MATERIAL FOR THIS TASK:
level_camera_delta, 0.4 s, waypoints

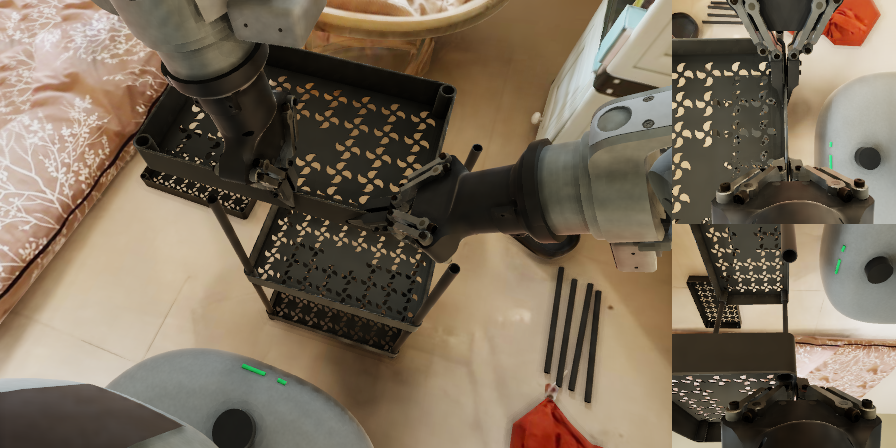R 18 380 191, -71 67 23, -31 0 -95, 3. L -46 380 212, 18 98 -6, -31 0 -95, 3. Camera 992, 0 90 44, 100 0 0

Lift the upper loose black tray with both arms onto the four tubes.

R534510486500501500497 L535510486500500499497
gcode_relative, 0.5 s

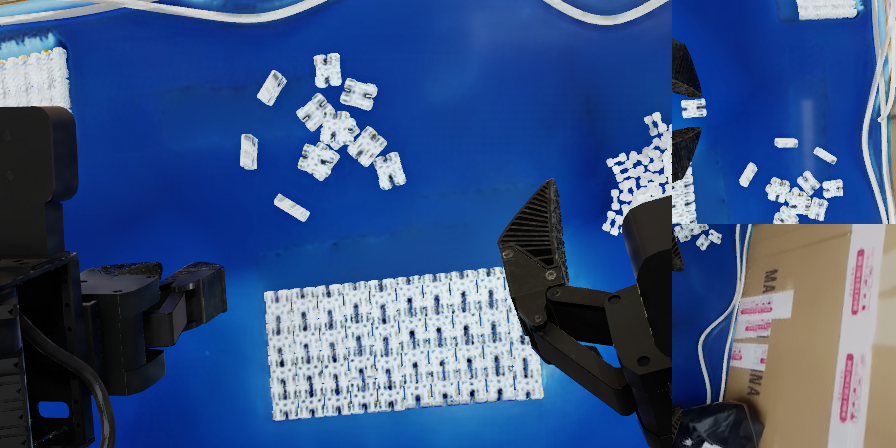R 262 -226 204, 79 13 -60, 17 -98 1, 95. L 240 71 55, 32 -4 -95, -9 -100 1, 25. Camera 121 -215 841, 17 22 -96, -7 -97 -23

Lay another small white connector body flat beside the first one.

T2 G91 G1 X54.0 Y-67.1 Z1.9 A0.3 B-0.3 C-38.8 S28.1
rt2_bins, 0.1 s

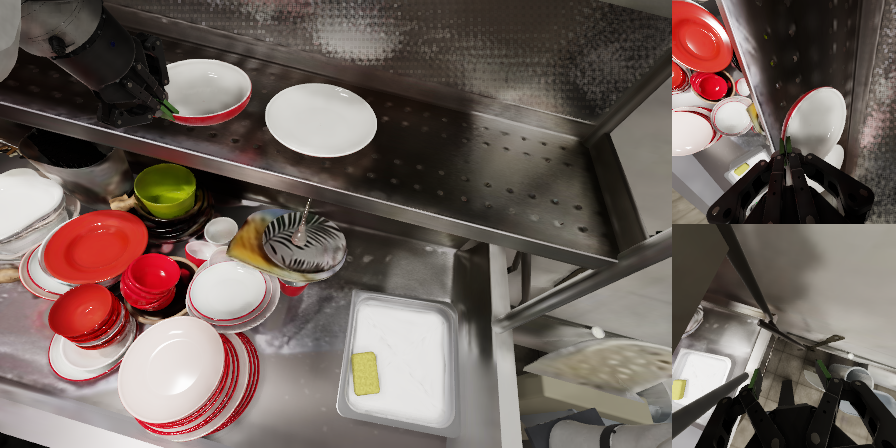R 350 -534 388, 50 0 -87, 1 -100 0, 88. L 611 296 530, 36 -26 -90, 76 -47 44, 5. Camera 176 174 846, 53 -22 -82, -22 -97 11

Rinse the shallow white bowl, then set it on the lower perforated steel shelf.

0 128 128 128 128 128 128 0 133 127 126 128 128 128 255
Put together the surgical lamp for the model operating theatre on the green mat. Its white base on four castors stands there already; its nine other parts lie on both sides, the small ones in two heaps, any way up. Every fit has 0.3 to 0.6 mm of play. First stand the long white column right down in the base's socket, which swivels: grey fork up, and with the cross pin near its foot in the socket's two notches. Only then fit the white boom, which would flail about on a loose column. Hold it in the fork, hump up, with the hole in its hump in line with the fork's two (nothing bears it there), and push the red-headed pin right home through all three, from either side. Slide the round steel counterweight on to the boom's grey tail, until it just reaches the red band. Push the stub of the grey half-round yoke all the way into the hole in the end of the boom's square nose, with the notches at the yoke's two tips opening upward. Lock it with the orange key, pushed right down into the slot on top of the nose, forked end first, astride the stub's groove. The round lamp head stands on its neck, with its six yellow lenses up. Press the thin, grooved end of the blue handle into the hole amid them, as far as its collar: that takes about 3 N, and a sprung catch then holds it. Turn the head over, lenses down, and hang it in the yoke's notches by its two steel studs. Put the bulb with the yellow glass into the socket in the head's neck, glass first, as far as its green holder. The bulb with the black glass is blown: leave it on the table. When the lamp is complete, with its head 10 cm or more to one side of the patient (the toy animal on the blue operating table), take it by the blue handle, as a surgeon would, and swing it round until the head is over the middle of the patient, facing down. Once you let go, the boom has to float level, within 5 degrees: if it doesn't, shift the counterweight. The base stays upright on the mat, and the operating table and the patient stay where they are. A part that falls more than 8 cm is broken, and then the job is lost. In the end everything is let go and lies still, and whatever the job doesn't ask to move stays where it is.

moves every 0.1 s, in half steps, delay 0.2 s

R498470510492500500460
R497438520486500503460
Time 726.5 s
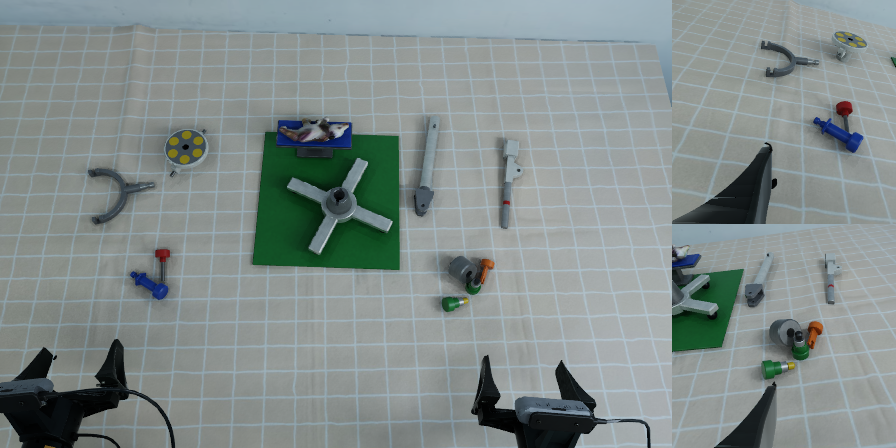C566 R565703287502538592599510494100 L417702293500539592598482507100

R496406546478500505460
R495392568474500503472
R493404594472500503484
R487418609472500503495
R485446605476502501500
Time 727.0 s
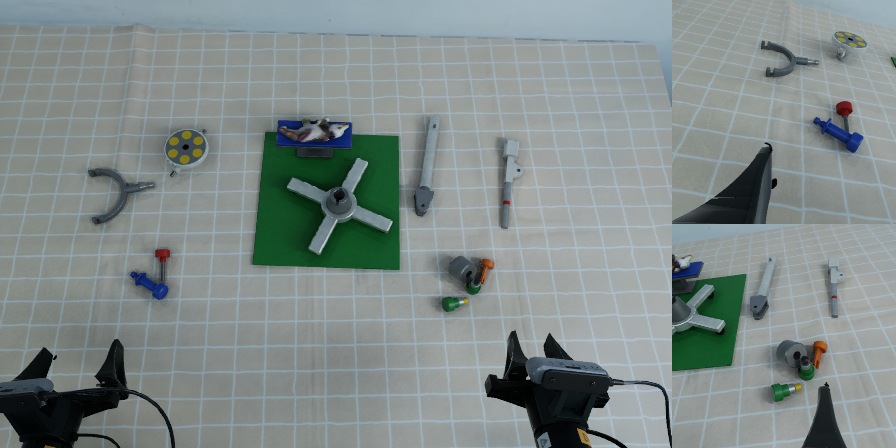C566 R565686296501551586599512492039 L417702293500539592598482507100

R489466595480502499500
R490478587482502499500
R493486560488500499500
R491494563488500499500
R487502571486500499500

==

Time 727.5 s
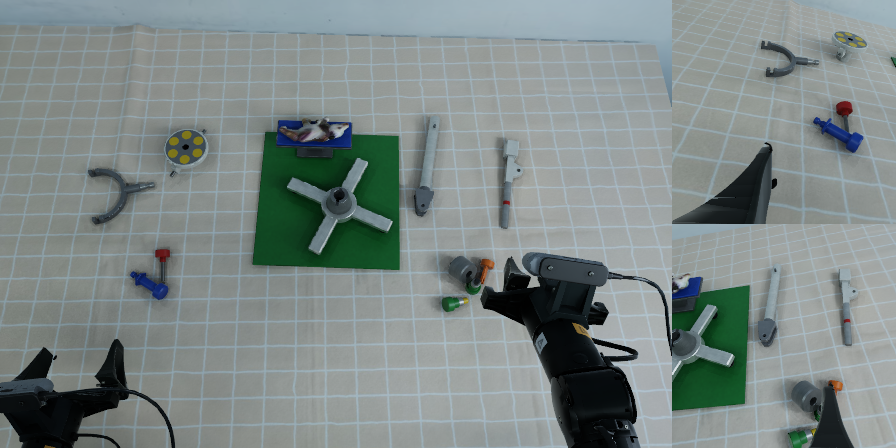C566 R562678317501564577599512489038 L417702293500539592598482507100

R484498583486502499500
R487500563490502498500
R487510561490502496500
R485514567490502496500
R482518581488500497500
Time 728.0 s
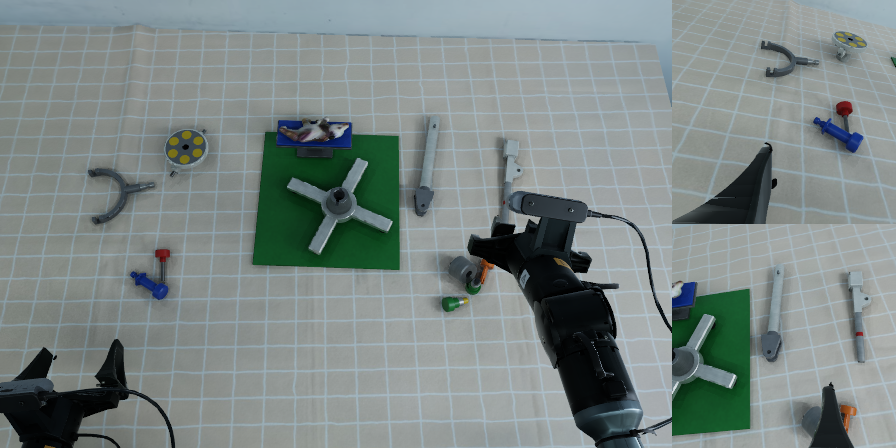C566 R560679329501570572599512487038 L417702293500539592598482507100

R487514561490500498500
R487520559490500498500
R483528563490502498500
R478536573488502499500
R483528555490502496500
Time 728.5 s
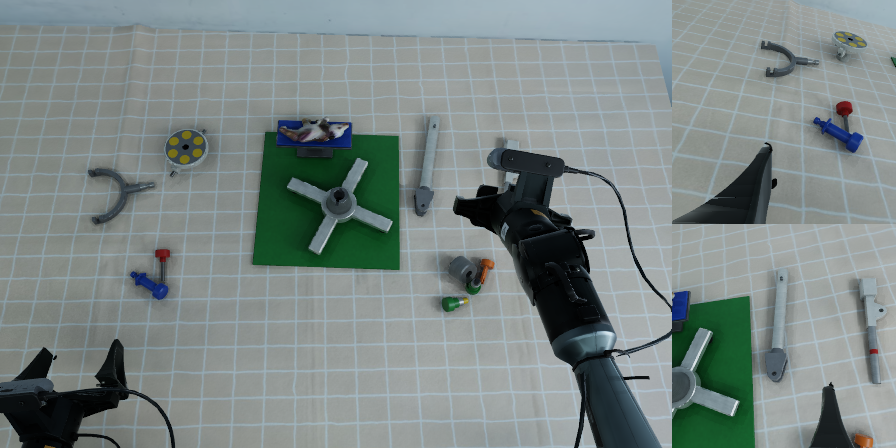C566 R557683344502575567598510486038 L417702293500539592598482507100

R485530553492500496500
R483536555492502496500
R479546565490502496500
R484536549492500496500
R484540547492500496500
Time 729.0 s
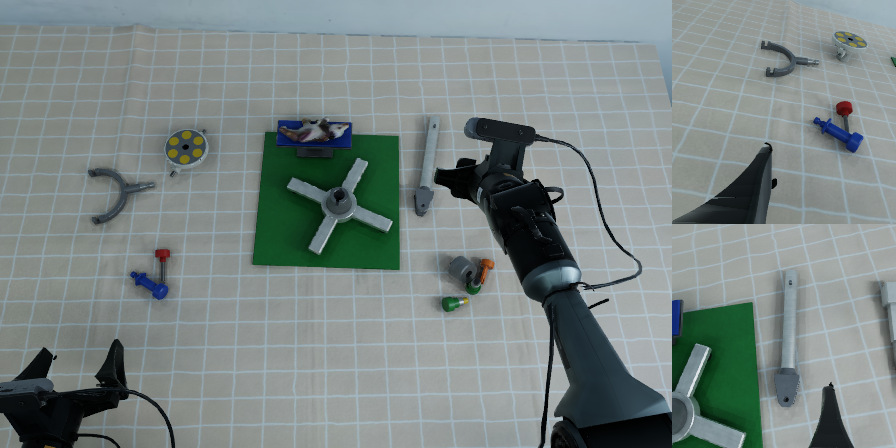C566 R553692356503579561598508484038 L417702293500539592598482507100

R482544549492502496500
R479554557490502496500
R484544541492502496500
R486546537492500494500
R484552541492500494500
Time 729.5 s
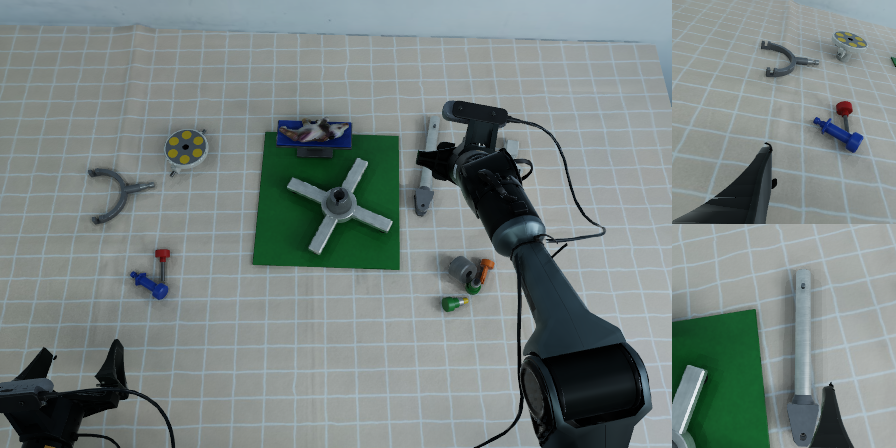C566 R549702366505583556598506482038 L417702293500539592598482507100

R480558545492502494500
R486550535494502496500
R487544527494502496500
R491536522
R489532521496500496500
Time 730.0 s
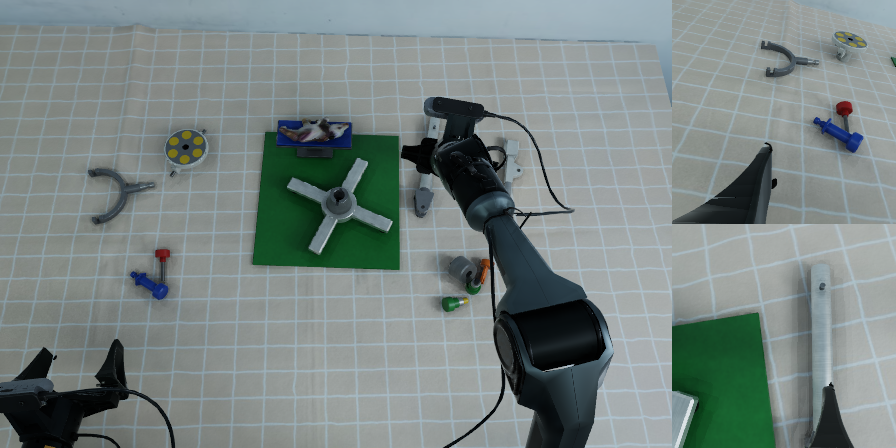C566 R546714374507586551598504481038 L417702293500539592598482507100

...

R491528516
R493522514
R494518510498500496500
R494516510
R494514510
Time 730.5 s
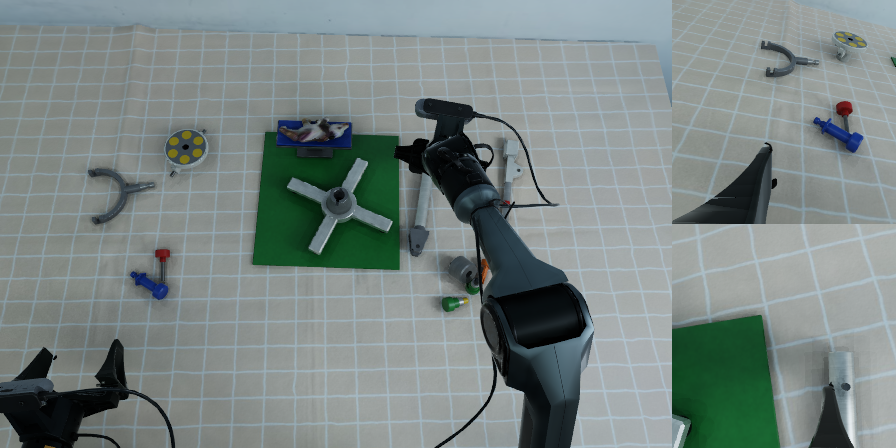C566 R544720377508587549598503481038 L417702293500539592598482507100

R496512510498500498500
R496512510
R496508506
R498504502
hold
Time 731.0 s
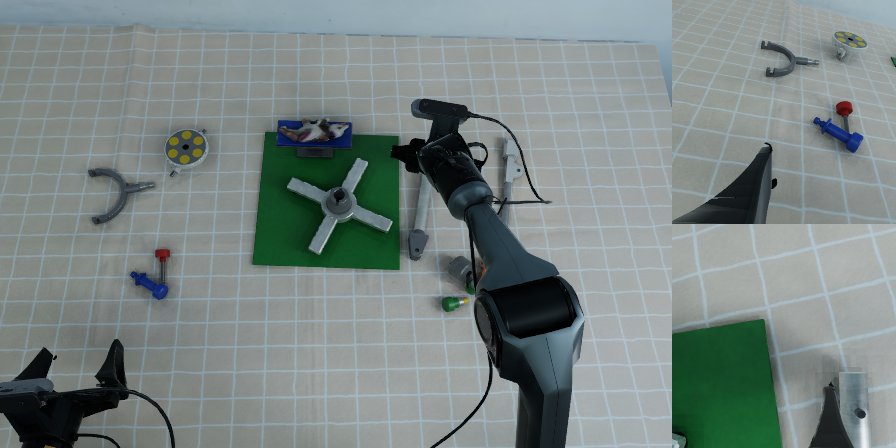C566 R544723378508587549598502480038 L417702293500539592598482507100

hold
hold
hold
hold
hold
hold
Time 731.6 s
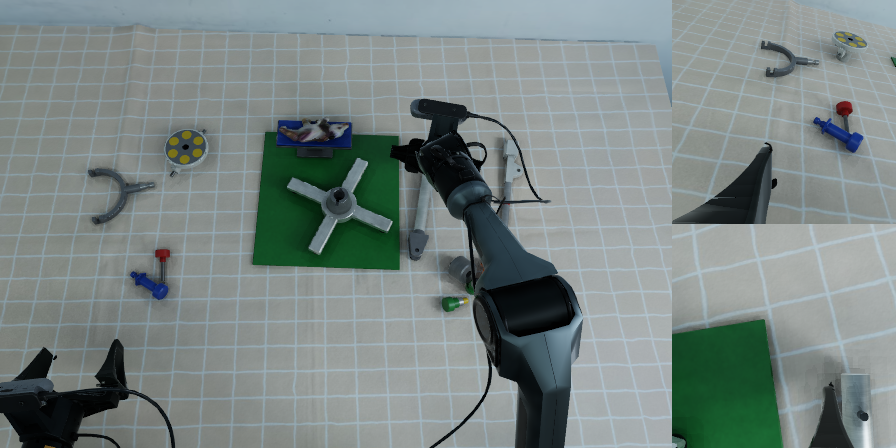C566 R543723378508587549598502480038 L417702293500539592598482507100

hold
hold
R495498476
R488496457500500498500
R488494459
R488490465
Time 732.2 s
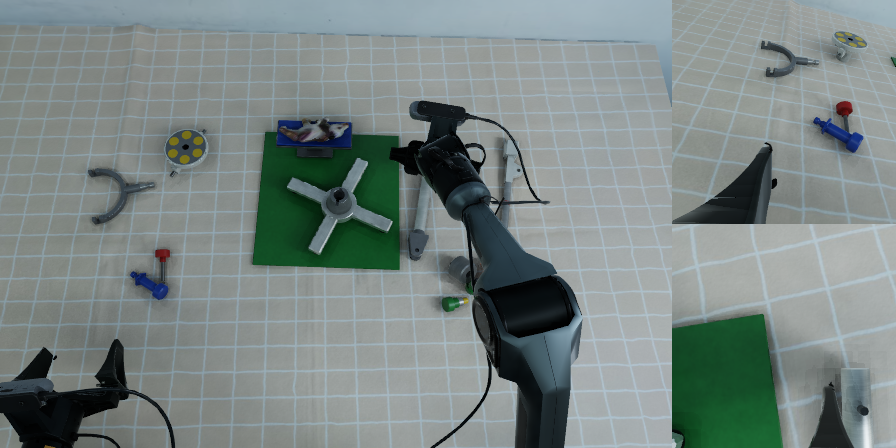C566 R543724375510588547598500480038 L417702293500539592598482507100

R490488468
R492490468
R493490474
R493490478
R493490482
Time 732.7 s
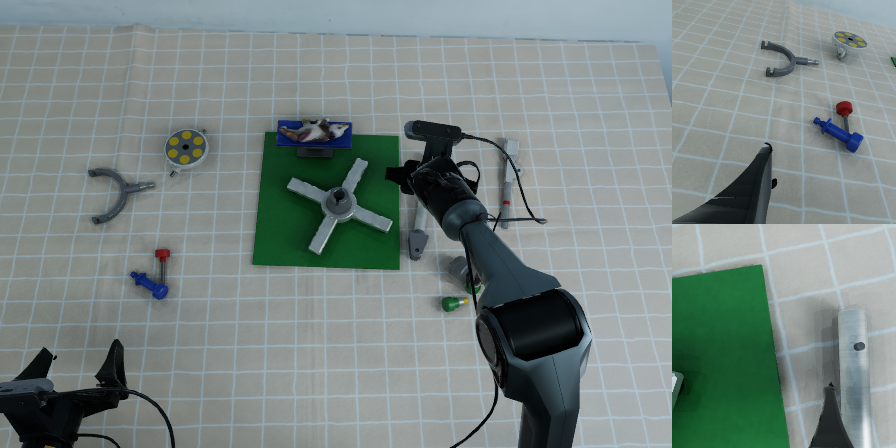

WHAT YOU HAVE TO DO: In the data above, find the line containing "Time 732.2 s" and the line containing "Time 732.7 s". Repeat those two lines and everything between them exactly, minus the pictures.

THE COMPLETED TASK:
Time 732.2 s
C566 R543724375510588547598500480038 L417702293500539592598482507100

R490488468
R492490468
R493490474
R493490478
R493490482
Time 732.7 s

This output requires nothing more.